A year after my visit with Jason, in early autumn in Tulsa, I play back the tape of our conversation. It’s low-grade. I brought my PX370 on the trip—what passes for preparation in my world.
Through the recording I hear the wind, faint remarks from friend-groups enjoying a light Sunday in Estabrook Park. Carefree. I felt, talking to Jason, part of another place.
“I always remind myself, man—there’s a saying I remember,” I hear him tell me. “Prophet Muhammad said that, Always look to those inferior than you. And not, like, above you. Always look to those lower than you. And then you can recognize that what you’re going through is not really a problem at all.”
Jason’s life story is filled with people many of us—certainly someone with my background; my upbringing—see as lower. Addicts, ISIS sympathizers, minimum-wage workers, corrections officers. The petty criminals he ran with as a teenager; the prisoners who, like him, spent years in the cage.

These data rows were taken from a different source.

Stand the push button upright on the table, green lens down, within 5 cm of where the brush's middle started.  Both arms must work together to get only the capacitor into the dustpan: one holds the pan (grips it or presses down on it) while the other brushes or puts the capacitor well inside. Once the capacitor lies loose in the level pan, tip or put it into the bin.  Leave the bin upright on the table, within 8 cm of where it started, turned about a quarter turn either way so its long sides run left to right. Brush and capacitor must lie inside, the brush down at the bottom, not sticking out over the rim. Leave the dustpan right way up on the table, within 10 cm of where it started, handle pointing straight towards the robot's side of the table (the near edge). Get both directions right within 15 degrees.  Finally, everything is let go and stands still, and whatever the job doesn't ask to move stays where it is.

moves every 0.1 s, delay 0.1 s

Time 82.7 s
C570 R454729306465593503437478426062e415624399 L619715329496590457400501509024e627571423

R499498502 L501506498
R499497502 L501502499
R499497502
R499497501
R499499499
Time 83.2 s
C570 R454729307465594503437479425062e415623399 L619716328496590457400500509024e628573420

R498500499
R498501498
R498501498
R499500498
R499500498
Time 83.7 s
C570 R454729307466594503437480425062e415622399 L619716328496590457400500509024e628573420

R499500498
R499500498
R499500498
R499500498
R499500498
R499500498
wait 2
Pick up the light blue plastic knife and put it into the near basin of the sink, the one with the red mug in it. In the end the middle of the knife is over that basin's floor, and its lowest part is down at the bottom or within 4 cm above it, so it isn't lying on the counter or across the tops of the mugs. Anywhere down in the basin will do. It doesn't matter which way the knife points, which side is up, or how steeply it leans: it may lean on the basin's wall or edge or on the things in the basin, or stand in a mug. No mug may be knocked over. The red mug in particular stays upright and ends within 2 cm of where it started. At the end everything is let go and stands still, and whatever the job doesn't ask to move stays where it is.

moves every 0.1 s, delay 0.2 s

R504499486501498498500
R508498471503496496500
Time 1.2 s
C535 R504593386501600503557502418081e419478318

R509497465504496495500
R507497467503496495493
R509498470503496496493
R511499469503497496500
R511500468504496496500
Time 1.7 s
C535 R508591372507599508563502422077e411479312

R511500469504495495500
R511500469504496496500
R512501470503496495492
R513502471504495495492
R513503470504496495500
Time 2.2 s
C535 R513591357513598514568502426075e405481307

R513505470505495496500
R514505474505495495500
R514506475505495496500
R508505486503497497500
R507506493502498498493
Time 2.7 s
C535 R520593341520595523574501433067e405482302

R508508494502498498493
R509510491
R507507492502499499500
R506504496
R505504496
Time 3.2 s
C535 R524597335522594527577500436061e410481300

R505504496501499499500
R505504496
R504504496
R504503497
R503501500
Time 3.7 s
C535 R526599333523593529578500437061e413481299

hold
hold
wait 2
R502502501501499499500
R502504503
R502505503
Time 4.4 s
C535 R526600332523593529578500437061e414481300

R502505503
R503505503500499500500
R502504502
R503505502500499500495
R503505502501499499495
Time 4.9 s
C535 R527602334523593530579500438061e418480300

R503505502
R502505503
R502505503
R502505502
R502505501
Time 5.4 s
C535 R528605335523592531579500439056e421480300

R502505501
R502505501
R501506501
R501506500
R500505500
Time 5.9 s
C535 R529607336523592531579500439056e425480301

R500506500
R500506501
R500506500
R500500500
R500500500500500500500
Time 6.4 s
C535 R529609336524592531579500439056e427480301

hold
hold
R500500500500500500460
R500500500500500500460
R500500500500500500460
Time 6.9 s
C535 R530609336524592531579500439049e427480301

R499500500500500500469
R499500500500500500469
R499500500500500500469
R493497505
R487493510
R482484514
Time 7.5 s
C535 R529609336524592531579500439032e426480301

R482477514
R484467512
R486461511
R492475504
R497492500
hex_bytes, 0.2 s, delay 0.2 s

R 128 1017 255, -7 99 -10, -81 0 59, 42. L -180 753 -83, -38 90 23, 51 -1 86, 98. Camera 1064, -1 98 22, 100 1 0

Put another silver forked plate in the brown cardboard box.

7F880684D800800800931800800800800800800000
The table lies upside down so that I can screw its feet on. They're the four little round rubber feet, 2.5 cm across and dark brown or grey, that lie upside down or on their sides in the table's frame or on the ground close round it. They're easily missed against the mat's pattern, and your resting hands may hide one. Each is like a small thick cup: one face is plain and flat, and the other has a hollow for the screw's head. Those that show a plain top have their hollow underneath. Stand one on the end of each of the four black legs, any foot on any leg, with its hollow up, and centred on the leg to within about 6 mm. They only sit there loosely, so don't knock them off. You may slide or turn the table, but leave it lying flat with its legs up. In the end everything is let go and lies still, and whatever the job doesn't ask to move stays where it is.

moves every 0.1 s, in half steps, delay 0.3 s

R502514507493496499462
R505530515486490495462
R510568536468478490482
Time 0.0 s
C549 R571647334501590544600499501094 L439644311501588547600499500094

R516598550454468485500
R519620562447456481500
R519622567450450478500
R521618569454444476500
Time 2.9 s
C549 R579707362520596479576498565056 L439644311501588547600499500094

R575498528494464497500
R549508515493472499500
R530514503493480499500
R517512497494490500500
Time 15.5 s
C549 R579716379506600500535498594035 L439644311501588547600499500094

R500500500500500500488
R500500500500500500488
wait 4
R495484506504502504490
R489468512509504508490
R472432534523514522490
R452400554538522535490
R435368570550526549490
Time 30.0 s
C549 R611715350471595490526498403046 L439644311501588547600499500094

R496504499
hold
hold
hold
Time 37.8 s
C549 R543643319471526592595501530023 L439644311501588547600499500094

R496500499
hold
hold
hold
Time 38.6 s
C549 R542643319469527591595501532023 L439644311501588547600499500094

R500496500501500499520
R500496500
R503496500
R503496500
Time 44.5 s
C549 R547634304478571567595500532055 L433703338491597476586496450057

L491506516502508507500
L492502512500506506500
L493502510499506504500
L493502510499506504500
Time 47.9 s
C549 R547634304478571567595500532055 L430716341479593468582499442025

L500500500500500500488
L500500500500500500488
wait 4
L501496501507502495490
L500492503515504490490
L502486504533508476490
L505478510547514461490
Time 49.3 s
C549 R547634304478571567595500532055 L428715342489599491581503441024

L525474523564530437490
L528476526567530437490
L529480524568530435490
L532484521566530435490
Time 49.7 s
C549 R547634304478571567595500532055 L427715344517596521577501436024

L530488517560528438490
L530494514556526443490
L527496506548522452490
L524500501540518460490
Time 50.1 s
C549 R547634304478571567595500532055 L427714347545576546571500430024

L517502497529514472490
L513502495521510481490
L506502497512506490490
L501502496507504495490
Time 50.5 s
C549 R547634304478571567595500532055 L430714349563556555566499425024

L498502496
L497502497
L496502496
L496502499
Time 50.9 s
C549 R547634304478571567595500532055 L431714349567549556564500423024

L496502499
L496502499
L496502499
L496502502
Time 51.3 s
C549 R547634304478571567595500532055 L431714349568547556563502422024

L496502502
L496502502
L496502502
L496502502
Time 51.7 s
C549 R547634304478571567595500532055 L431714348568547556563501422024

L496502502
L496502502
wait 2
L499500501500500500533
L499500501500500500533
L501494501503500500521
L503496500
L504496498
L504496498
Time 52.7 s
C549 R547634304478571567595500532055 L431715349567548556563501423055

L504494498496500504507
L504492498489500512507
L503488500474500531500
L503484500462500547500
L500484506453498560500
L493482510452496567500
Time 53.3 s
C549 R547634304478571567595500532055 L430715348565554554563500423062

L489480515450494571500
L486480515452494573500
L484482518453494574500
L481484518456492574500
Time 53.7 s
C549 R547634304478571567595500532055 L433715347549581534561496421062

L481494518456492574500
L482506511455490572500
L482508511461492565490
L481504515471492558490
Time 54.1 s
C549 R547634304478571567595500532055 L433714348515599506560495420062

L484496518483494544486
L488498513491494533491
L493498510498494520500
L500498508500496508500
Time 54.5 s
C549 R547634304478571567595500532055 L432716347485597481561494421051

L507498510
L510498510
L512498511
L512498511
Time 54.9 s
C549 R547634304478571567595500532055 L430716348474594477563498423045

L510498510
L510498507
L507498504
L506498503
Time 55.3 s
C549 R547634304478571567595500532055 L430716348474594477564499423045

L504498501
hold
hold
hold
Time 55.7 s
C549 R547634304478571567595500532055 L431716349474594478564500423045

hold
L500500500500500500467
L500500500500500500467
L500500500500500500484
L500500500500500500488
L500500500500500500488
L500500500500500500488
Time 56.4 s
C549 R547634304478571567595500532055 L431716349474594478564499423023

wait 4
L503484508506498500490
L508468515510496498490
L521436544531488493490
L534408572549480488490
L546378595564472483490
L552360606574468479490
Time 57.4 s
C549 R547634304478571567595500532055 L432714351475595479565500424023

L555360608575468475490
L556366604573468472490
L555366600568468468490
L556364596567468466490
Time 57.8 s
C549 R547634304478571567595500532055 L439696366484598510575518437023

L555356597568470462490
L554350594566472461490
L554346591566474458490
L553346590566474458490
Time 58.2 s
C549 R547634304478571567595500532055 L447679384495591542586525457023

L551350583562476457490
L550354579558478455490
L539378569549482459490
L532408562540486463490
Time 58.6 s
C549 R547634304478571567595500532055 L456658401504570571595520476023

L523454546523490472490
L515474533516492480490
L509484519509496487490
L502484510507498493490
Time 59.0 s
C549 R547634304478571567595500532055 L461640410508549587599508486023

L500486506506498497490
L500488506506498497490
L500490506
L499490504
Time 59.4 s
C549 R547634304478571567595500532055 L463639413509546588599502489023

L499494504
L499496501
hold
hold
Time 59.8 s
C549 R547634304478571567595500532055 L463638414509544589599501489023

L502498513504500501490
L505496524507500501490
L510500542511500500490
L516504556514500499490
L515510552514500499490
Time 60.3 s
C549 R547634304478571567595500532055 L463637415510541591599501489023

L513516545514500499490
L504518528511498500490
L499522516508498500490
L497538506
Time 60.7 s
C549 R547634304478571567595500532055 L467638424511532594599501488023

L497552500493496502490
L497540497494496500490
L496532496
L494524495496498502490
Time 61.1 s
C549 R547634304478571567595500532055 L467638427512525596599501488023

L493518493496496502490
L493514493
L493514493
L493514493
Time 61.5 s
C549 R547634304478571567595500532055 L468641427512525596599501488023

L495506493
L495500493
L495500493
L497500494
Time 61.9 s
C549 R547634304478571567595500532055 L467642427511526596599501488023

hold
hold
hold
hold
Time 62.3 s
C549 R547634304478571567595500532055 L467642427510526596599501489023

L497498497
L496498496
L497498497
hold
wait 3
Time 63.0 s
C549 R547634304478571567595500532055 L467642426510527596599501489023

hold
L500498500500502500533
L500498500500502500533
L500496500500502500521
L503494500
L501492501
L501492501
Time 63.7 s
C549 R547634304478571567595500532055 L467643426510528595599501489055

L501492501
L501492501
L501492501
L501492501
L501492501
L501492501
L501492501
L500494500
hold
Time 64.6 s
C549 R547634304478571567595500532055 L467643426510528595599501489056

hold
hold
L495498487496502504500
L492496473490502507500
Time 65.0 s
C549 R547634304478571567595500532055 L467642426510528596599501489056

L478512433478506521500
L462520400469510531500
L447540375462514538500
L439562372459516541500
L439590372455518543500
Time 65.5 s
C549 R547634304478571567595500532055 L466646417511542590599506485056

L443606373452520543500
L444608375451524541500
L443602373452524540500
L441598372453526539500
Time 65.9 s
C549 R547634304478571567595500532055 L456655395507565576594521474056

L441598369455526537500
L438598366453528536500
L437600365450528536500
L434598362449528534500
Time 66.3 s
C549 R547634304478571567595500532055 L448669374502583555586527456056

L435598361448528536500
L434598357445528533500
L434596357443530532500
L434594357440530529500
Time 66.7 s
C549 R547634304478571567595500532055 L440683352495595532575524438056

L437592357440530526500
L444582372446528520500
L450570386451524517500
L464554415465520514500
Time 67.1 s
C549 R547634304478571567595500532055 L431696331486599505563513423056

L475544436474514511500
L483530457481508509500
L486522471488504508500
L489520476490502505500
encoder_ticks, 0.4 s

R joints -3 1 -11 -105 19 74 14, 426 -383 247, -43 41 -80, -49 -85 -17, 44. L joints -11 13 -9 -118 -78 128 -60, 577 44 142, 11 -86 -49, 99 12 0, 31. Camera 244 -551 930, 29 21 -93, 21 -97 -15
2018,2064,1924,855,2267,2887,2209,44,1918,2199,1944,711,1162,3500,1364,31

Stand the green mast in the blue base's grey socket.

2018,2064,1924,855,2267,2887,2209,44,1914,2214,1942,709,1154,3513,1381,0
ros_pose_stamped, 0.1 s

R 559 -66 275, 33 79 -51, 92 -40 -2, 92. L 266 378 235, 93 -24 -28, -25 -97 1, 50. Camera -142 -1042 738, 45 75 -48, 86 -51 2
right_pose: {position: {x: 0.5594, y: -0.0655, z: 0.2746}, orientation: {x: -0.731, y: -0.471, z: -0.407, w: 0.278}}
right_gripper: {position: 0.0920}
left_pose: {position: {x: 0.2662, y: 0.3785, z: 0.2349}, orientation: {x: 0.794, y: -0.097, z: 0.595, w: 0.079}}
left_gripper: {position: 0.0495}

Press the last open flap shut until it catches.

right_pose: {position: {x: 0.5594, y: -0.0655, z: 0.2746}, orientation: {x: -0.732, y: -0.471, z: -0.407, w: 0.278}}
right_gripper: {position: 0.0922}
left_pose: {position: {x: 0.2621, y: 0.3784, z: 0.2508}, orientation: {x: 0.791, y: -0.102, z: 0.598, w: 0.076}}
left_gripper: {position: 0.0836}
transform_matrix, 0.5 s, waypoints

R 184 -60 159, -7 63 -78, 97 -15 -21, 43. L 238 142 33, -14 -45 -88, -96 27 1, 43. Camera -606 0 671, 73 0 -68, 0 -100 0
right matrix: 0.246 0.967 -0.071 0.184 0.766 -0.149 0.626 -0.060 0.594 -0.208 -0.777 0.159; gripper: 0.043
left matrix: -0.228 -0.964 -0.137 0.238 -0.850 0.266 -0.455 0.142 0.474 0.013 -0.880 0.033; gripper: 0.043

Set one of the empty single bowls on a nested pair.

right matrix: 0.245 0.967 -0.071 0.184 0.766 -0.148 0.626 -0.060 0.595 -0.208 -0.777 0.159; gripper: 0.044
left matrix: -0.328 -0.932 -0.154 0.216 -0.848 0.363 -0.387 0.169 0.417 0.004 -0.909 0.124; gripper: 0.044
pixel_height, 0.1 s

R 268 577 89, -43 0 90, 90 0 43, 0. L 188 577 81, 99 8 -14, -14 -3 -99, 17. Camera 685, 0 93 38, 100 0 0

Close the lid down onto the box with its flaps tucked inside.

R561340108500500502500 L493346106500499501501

One man’s story, in particular, haunted me. It was his cellmate, a young Muslim, at USP McCreary. “He’d be telling me he be hearing stuff, seeing stuff,” Jason recalled. “Gets to crying once in a while—like, for no damn reason.”
“He talks about he sees djinns,” he went on. “Like, spirits and shit.” And he refused to eat: “he has a constant paranoia about—his food’s being fucked with.”
The FBI brought a case—like Jason’s—against this man: attempting to support ISIS. His name is Emanuel Lutchman.